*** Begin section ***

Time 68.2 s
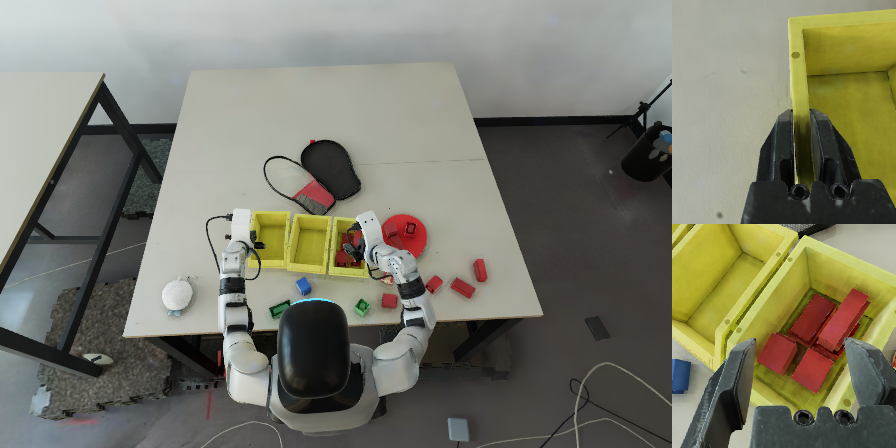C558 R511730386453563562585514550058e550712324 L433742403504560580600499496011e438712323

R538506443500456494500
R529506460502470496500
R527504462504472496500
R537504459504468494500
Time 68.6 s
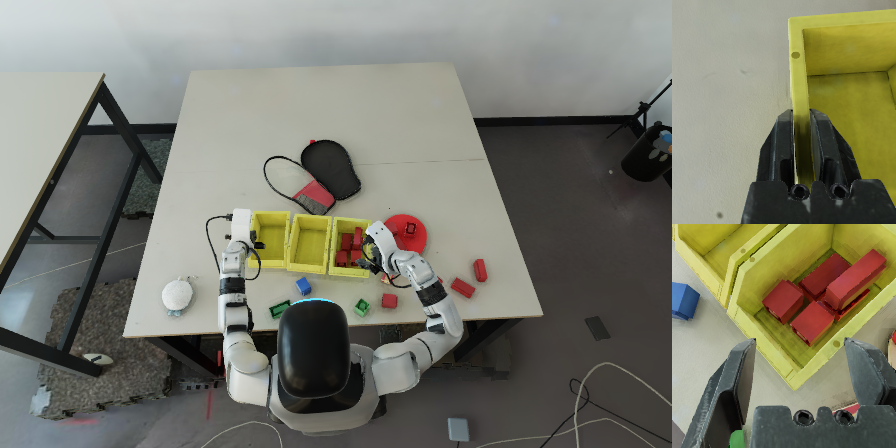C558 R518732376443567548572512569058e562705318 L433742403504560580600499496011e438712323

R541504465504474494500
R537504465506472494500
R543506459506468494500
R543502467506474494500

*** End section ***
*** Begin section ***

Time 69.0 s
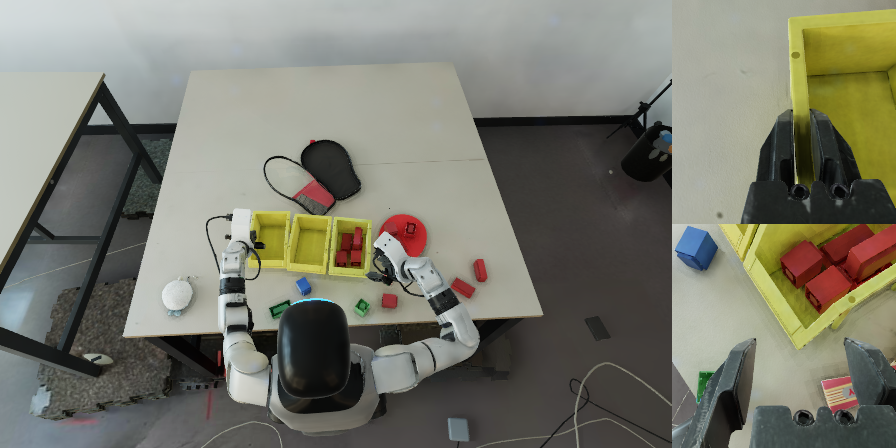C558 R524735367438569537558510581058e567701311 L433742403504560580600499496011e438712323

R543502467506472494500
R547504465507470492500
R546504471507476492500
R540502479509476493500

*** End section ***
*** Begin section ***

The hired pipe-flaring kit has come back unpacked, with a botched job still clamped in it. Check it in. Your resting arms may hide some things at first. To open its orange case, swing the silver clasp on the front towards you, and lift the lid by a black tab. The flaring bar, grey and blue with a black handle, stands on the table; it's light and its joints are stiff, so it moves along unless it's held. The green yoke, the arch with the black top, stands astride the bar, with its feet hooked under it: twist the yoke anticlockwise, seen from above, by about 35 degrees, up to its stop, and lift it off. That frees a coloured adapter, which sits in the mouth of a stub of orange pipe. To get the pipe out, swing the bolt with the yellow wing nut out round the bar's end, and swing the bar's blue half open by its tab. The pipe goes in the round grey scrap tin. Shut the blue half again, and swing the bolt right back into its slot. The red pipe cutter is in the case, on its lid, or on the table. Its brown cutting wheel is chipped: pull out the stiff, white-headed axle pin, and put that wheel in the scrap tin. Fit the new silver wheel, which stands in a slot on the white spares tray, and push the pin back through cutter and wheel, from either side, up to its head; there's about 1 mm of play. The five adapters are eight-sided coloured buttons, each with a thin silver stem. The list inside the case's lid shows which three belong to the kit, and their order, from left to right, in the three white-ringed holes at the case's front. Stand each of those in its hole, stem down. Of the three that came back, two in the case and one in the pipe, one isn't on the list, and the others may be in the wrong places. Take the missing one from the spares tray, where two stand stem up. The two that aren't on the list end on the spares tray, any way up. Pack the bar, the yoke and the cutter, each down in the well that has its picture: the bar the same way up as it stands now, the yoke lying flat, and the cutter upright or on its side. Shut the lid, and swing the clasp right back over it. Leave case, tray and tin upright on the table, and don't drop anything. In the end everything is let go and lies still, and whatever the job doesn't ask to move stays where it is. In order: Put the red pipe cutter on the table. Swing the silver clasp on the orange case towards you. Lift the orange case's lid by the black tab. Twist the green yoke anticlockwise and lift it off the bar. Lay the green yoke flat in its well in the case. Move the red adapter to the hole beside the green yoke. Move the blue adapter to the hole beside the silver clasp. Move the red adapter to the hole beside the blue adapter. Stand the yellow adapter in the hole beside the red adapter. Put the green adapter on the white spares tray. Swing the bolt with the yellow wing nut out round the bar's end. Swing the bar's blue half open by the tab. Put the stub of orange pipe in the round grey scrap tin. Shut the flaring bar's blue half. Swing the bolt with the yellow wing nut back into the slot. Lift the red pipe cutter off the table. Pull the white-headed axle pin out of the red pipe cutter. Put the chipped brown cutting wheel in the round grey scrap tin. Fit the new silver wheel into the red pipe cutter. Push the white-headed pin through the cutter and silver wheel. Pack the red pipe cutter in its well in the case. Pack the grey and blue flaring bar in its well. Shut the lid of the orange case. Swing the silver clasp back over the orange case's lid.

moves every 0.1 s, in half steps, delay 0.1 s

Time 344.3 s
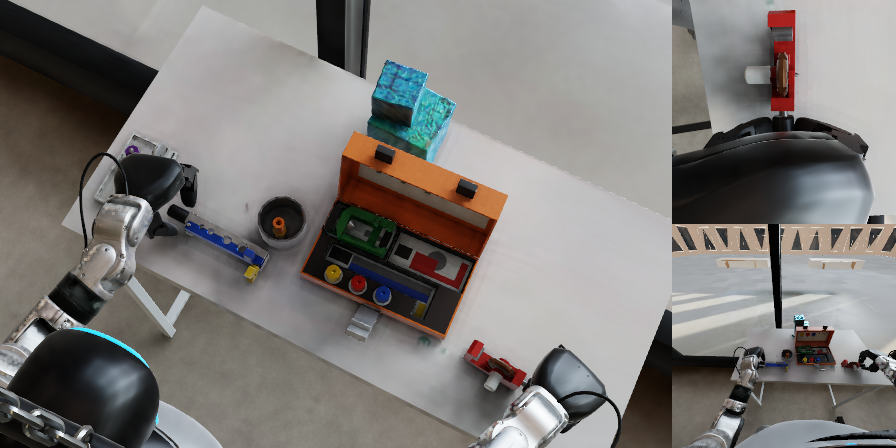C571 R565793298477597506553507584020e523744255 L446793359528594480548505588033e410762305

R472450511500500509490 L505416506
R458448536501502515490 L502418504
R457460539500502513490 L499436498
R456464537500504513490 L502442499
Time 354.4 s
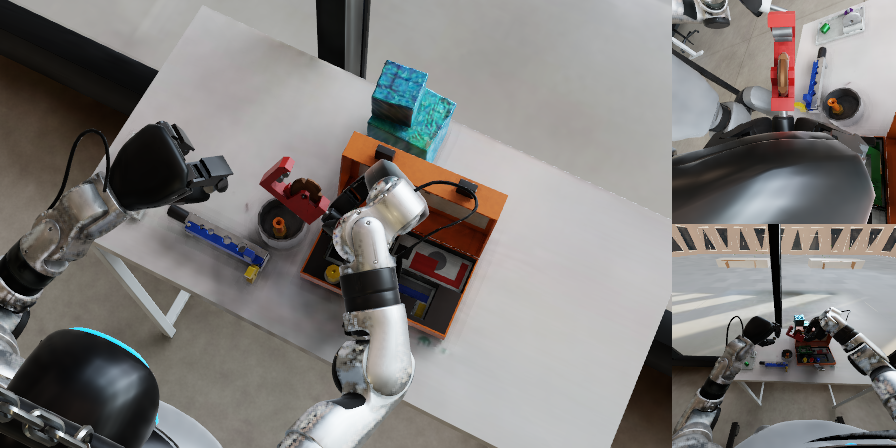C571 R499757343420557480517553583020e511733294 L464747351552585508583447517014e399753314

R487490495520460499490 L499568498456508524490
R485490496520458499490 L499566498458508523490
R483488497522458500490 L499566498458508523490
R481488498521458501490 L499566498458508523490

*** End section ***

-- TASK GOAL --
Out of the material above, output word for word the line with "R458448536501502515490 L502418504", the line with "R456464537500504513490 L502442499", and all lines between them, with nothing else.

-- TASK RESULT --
R458448536501502515490 L502418504
R457460539500502513490 L499436498
R456464537500504513490 L502442499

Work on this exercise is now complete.